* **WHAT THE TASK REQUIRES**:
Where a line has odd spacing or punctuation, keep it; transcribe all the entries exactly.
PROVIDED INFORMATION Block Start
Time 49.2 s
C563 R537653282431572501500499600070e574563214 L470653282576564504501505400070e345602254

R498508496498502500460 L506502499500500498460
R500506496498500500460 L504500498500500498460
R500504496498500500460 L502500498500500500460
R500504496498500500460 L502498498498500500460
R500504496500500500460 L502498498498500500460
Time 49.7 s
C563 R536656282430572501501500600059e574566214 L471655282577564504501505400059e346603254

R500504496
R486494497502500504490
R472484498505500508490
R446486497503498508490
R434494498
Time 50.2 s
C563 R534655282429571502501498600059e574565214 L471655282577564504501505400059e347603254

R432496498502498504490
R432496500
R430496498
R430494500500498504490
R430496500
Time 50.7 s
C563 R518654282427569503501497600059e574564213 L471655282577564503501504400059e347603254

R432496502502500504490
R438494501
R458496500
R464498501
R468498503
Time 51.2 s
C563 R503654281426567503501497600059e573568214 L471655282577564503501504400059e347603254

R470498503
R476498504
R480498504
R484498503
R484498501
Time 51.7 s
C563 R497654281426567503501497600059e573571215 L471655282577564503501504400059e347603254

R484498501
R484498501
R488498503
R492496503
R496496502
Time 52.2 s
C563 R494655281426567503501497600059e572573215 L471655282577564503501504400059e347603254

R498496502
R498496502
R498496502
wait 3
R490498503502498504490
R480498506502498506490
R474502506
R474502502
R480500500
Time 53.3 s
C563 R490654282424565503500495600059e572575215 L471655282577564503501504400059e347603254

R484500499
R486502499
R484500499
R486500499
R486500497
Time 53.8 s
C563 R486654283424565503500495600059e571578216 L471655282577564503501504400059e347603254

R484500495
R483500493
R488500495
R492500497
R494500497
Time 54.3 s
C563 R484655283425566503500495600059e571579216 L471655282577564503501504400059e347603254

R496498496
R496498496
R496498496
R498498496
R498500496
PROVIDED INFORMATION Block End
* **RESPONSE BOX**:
Time 49.2 s
C563 R537653282431572501500499600070e574563214 L470653282576564504501505400070e345602254

R498508496498502500460 L506502499500500498460
R500506496498500500460 L504500498500500498460
R500504496498500500460 L502500498500500500460
R500504496498500500460 L502498498498500500460
R500504496500500500460 L502498498498500500460
Time 49.7 s
C563 R536656282430572501501500600059e574566214 L471655282577564504501505400059e346603254

R500504496
R486494497502500504490
R472484498505500508490
R446486497503498508490
R434494498
Time 50.2 s
C563 R534655282429571502501498600059e574565214 L471655282577564504501505400059e347603254

R432496498502498504490
R432496500
R430496498
R430494500500498504490
R430496500
Time 50.7 s
C563 R518654282427569503501497600059e574564213 L471655282577564503501504400059e347603254

R432496502502500504490
R438494501
R458496500
R464498501
R468498503
Time 51.2 s
C563 R503654281426567503501497600059e573568214 L471655282577564503501504400059e347603254

R470498503
R476498504
R480498504
R484498503
R484498501
Time 51.7 s
C563 R497654281426567503501497600059e573571215 L471655282577564503501504400059e347603254

R484498501
R484498501
R488498503
R492496503
R496496502
Time 52.2 s
C563 R494655281426567503501497600059e572573215 L471655282577564503501504400059e347603254

R498496502
R498496502
R498496502
wait 3
R490498503502498504490
R480498506502498506490
R474502506
R474502502
R480500500
Time 53.3 s
C563 R490654282424565503500495600059e572575215 L471655282577564503501504400059e347603254

R484500499
R486502499
R484500499
R486500499
R486500497
Time 53.8 s
C563 R486654283424565503500495600059e571578216 L471655282577564503501504400059e347603254

R484500495
R483500493
R488500495
R492500497
R494500497
Time 54.3 s
C563 R484655283425566503500495600059e571579216 L471655282577564503501504400059e347603254

R496498496
R496498496
R496498496
R498498496
R498500496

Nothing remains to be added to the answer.